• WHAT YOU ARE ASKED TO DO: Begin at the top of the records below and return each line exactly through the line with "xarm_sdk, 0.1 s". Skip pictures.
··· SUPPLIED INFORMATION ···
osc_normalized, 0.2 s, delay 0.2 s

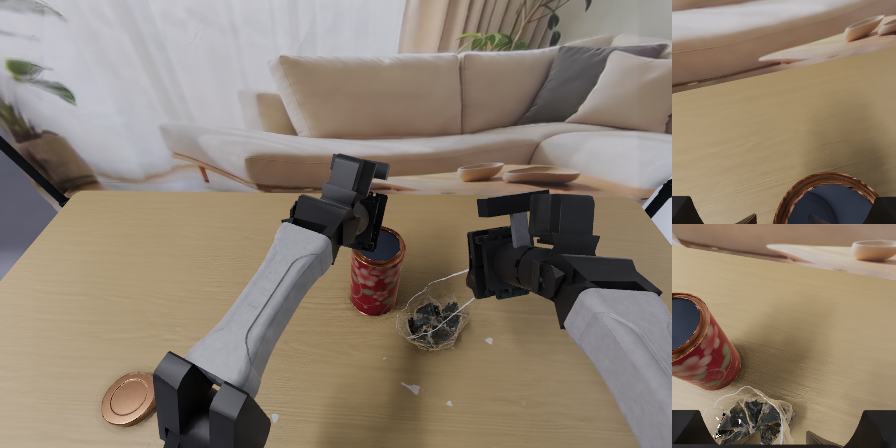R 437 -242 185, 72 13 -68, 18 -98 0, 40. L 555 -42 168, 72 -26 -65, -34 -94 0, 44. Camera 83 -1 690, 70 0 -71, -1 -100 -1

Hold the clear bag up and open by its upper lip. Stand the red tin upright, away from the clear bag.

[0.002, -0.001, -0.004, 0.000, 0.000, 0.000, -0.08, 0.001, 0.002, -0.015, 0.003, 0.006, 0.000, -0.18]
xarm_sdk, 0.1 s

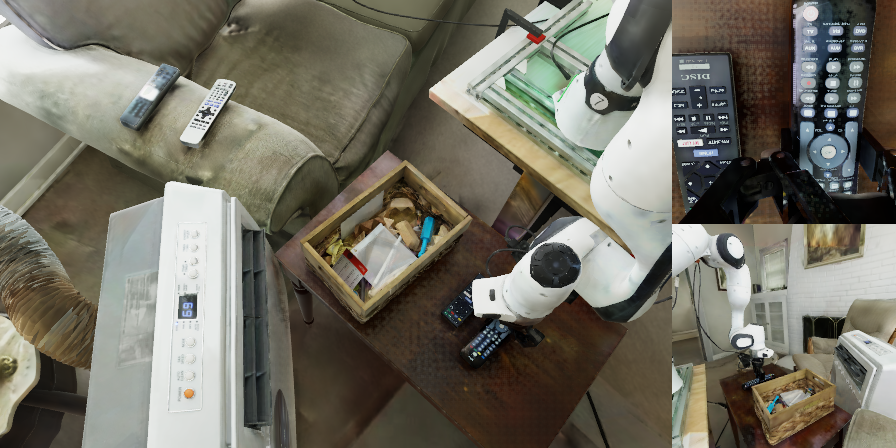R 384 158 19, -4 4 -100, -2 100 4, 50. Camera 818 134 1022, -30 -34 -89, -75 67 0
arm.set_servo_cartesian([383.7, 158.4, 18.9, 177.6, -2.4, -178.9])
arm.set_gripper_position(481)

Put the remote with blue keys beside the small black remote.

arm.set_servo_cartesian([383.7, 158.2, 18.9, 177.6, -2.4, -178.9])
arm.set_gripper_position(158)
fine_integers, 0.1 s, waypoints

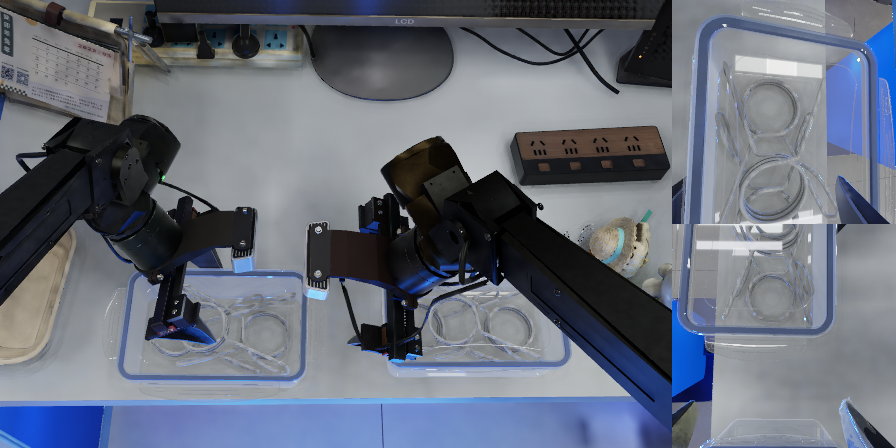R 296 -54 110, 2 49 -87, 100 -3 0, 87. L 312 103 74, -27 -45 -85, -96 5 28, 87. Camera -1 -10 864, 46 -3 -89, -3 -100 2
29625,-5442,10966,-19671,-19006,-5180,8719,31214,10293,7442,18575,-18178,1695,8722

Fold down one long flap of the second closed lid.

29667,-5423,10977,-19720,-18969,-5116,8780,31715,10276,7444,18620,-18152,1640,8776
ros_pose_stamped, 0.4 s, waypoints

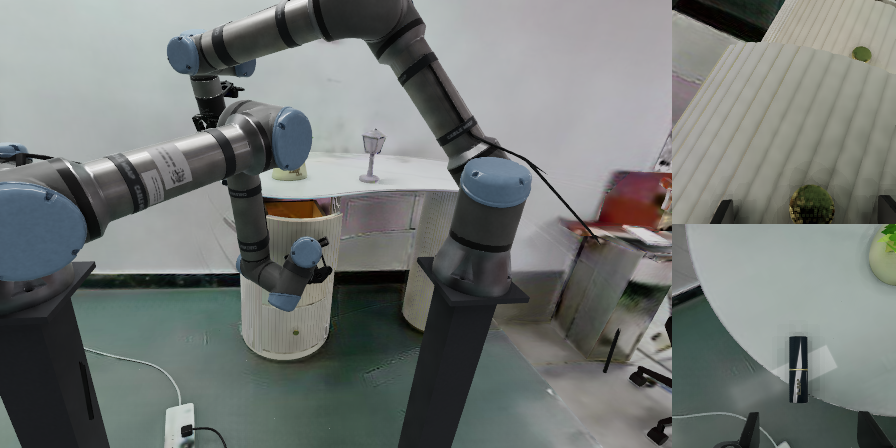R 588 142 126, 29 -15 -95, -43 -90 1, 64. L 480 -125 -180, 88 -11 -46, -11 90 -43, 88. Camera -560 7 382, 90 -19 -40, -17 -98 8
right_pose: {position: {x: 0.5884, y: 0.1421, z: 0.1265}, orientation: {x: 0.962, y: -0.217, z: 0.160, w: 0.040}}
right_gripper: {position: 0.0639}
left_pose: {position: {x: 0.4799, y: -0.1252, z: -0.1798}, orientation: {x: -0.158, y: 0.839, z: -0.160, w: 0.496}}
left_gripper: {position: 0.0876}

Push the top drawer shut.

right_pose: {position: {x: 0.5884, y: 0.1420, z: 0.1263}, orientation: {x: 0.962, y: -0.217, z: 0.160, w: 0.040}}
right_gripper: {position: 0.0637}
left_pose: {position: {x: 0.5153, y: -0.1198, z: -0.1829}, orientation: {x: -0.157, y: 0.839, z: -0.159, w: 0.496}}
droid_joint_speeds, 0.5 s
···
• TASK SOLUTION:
osc_normalized, 0.2 s, delay 0.2 s

R 437 -242 185, 72 13 -68, 18 -98 0, 40. L 555 -42 168, 72 -26 -65, -34 -94 0, 44. Camera 83 -1 690, 70 0 -71, -1 -100 -1

Hold the clear bag up and open by its upper lip. Stand the red tin upright, away from the clear bag.

[0.002, -0.001, -0.004, 0.000, 0.000, 0.000, -0.08, 0.001, 0.002, -0.015, 0.003, 0.006, 0.000, -0.18]
xarm_sdk, 0.1 s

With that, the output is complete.